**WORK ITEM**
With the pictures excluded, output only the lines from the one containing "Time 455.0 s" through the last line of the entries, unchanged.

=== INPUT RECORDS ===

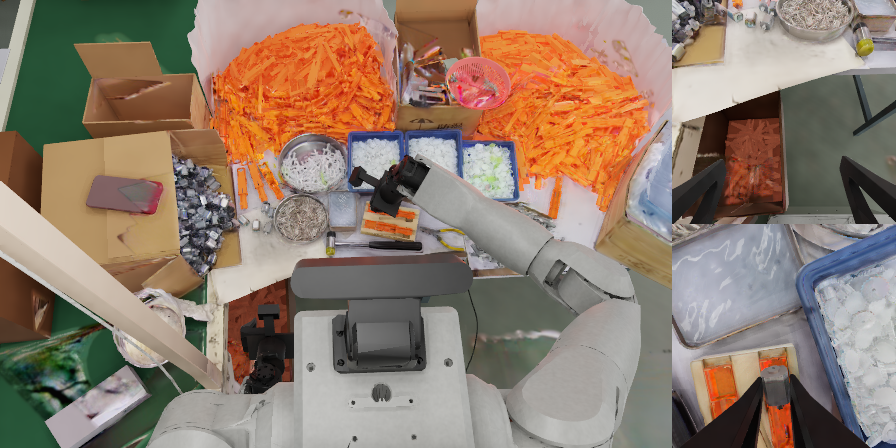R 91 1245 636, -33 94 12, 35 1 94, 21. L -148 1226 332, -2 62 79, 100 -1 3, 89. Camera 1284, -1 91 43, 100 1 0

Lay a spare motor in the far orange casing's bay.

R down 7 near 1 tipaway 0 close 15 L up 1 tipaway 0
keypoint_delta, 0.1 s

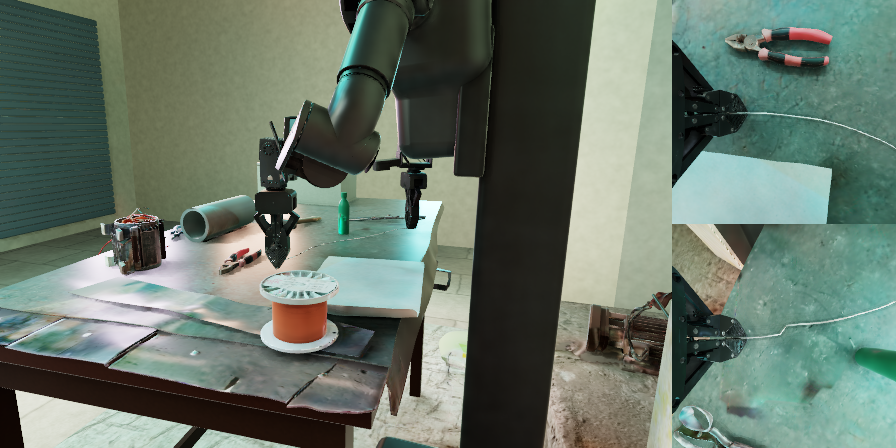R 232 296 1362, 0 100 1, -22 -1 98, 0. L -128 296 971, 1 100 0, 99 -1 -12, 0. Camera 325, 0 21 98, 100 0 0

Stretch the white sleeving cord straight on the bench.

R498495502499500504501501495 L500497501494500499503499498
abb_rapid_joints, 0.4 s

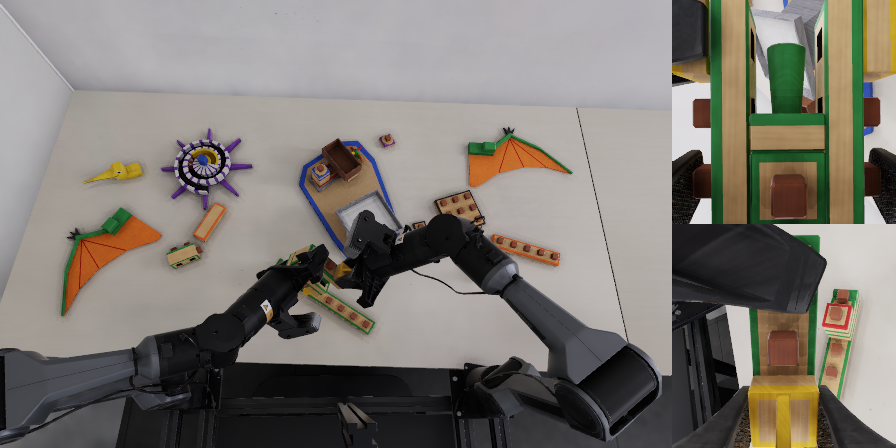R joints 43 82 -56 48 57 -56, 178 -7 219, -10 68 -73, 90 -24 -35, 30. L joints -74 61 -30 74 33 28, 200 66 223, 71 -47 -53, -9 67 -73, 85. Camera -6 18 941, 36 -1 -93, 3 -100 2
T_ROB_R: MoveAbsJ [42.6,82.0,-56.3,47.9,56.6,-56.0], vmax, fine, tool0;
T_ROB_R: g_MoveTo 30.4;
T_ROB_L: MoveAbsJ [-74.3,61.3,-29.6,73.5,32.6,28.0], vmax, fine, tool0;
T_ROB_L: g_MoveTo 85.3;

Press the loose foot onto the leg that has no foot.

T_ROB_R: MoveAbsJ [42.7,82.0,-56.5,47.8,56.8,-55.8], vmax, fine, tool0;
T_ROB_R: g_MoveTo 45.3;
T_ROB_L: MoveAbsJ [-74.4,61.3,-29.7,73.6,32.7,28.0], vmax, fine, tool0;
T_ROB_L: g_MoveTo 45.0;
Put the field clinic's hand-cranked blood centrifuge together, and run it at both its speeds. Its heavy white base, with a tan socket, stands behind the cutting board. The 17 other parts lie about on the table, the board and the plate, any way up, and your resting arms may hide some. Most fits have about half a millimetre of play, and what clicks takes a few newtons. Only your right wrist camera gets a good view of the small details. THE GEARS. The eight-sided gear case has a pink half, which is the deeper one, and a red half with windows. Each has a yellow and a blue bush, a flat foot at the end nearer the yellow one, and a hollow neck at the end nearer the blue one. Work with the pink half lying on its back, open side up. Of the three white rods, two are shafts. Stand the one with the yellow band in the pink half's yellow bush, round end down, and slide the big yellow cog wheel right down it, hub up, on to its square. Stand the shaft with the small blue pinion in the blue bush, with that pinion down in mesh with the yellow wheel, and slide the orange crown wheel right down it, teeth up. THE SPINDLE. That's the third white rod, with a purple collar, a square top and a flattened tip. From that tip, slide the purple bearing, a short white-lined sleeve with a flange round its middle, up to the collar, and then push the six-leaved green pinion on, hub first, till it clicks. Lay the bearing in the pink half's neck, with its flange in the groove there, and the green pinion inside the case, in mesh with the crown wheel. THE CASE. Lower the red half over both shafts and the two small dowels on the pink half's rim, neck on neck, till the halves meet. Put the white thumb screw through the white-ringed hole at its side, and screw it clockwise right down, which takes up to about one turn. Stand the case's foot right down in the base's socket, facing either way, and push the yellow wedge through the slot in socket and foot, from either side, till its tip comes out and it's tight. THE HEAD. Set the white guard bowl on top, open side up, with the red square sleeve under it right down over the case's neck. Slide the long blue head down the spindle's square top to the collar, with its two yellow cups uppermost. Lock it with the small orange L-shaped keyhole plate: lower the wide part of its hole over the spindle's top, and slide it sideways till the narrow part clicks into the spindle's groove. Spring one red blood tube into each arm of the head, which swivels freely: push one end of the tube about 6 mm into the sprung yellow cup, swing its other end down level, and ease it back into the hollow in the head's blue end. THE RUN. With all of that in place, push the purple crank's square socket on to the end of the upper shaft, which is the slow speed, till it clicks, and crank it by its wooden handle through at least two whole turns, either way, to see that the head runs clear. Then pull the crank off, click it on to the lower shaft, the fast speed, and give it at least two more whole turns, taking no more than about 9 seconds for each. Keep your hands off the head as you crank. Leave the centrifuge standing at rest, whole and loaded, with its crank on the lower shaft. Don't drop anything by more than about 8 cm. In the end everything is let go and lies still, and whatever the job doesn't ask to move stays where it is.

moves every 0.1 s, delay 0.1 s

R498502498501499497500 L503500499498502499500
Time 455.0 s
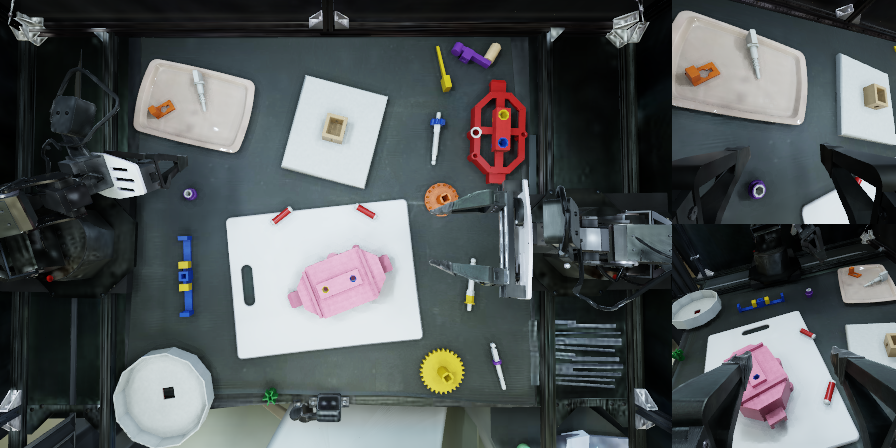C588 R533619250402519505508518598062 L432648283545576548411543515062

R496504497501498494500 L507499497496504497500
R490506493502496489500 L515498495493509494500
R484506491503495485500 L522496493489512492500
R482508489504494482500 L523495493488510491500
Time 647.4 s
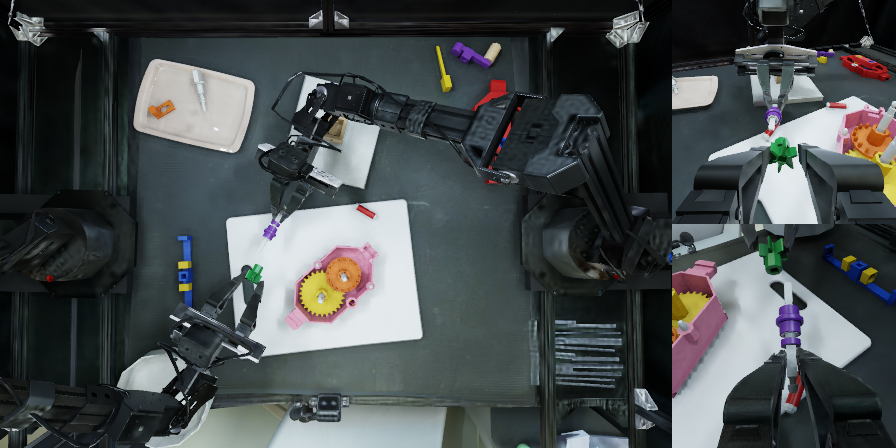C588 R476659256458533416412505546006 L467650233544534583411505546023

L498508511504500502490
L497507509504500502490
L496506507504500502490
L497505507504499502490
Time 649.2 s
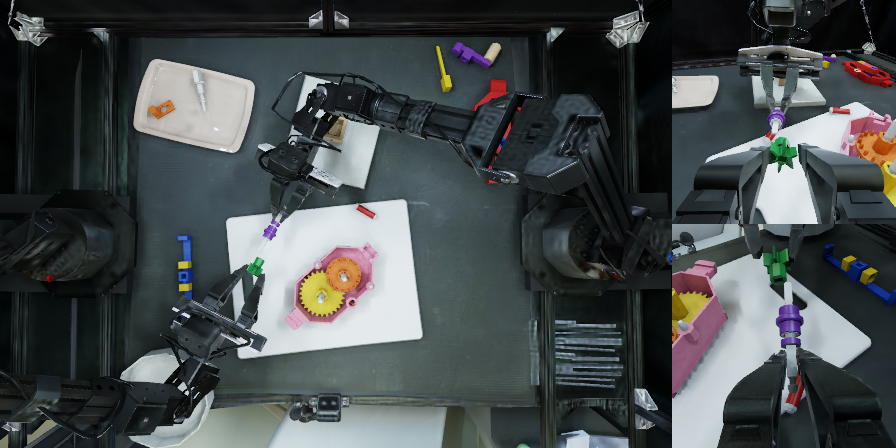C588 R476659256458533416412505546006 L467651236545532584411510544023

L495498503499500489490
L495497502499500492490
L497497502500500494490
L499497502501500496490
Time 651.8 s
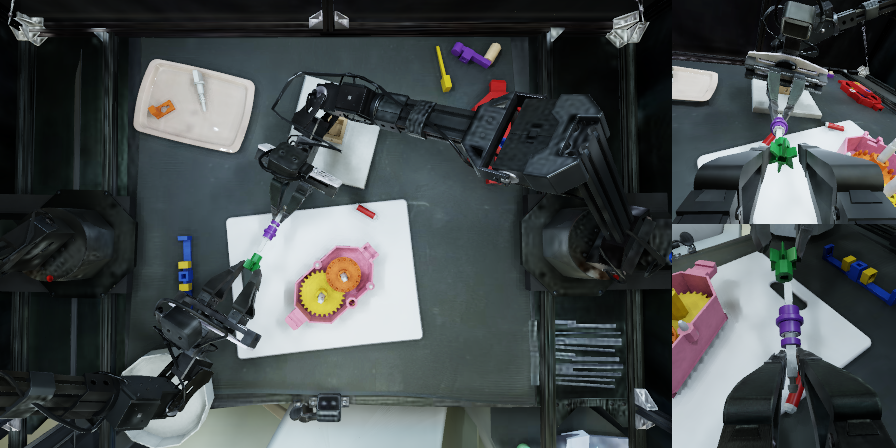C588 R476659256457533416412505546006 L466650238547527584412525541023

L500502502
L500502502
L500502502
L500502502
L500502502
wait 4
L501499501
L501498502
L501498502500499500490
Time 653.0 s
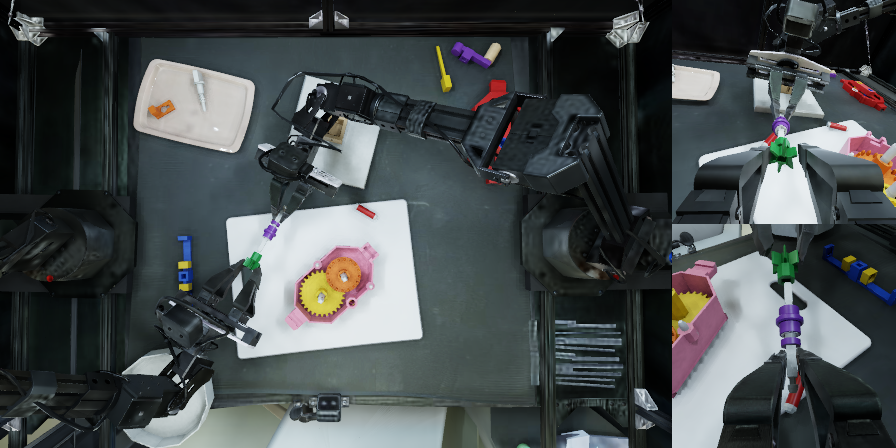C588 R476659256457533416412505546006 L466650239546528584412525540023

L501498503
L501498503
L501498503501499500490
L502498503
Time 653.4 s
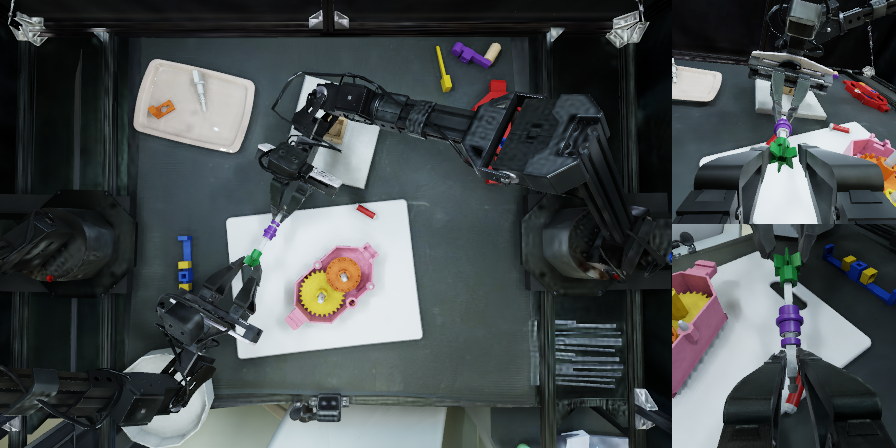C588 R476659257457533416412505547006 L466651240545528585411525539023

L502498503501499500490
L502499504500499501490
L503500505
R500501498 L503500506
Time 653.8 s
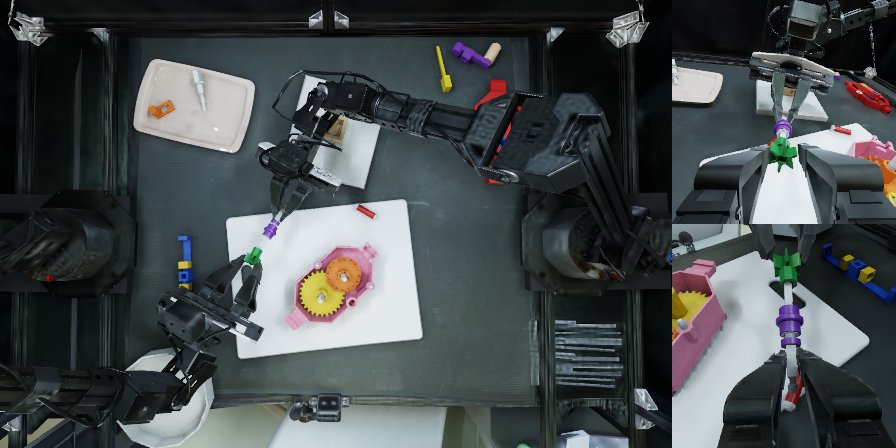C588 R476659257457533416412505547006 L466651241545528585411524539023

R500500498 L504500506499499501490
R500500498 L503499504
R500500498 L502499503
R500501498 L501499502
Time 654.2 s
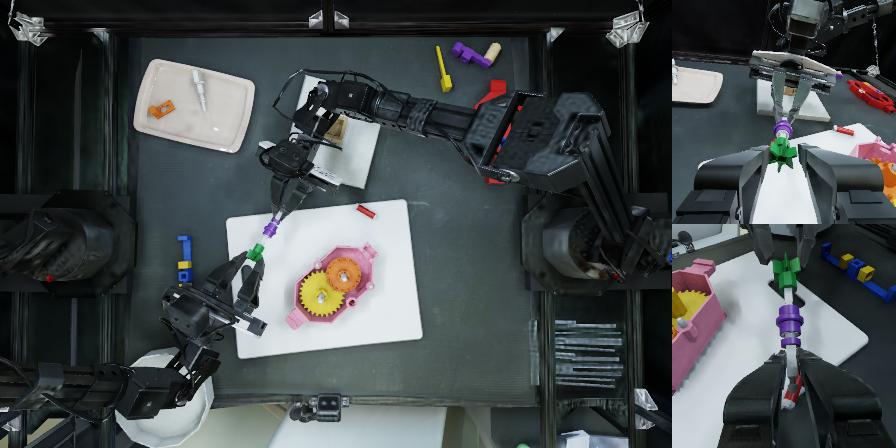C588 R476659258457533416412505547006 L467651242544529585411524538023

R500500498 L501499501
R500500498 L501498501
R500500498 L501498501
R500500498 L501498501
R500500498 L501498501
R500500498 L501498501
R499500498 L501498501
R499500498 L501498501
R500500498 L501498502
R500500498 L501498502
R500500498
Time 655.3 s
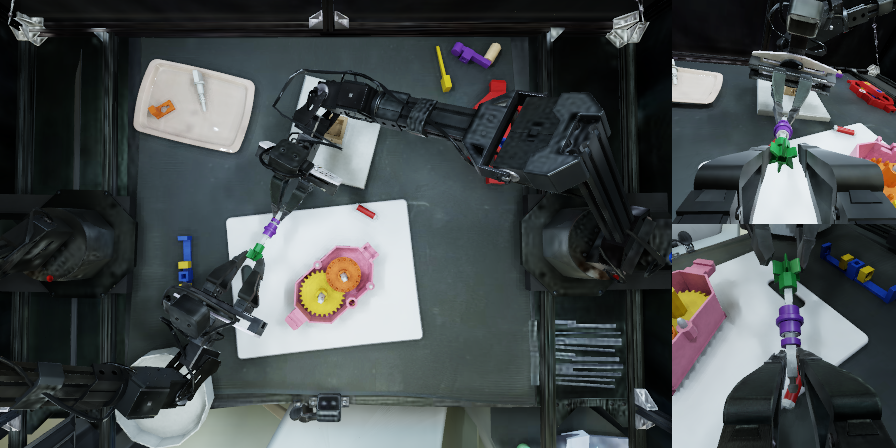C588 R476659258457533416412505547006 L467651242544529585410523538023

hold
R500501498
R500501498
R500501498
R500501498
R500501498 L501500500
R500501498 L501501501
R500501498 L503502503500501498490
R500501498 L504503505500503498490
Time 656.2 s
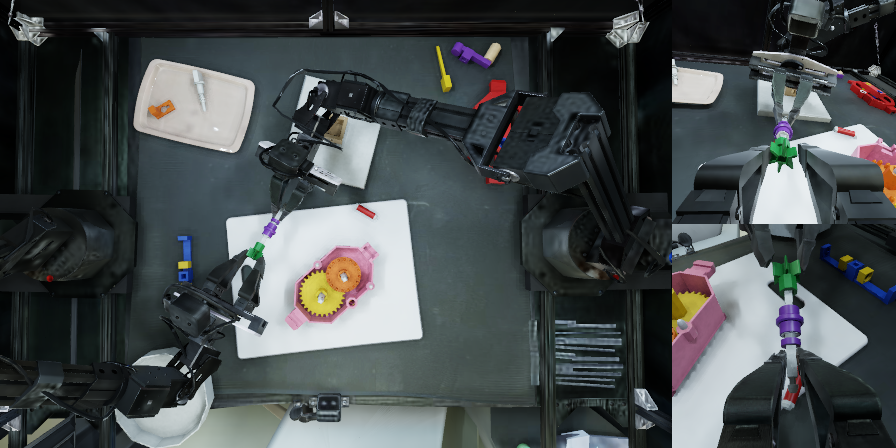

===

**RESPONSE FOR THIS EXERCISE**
Time 455.0 s
C588 R533619250402519505508518598062 L432648283545576548411543515062

R496504497501498494500 L507499497496504497500
R490506493502496489500 L515498495493509494500
R484506491503495485500 L522496493489512492500
R482508489504494482500 L523495493488510491500
Time 647.4 s
C588 R476659256458533416412505546006 L467650233544534583411505546023

L498508511504500502490
L497507509504500502490
L496506507504500502490
L497505507504499502490
Time 649.2 s
C588 R476659256458533416412505546006 L467651236545532584411510544023

L495498503499500489490
L495497502499500492490
L497497502500500494490
L499497502501500496490
Time 651.8 s
C588 R476659256457533416412505546006 L466650238547527584412525541023

L500502502
L500502502
L500502502
L500502502
L500502502
wait 4
L501499501
L501498502
L501498502500499500490
Time 653.0 s
C588 R476659256457533416412505546006 L466650239546528584412525540023

L501498503
L501498503
L501498503501499500490
L502498503
Time 653.4 s
C588 R476659257457533416412505547006 L466651240545528585411525539023

L502498503501499500490
L502499504500499501490
L503500505
R500501498 L503500506
Time 653.8 s
C588 R476659257457533416412505547006 L466651241545528585411524539023

R500500498 L504500506499499501490
R500500498 L503499504
R500500498 L502499503
R500501498 L501499502
Time 654.2 s
C588 R476659258457533416412505547006 L467651242544529585411524538023

R500500498 L501499501
R500500498 L501498501
R500500498 L501498501
R500500498 L501498501
R500500498 L501498501
R500500498 L501498501
R499500498 L501498501
R499500498 L501498501
R500500498 L501498502
R500500498 L501498502
R500500498
Time 655.3 s
C588 R476659258457533416412505547006 L467651242544529585410523538023

hold
R500501498
R500501498
R500501498
R500501498
R500501498 L501500500
R500501498 L501501501
R500501498 L503502503500501498490
R500501498 L504503505500503498490
Time 656.2 s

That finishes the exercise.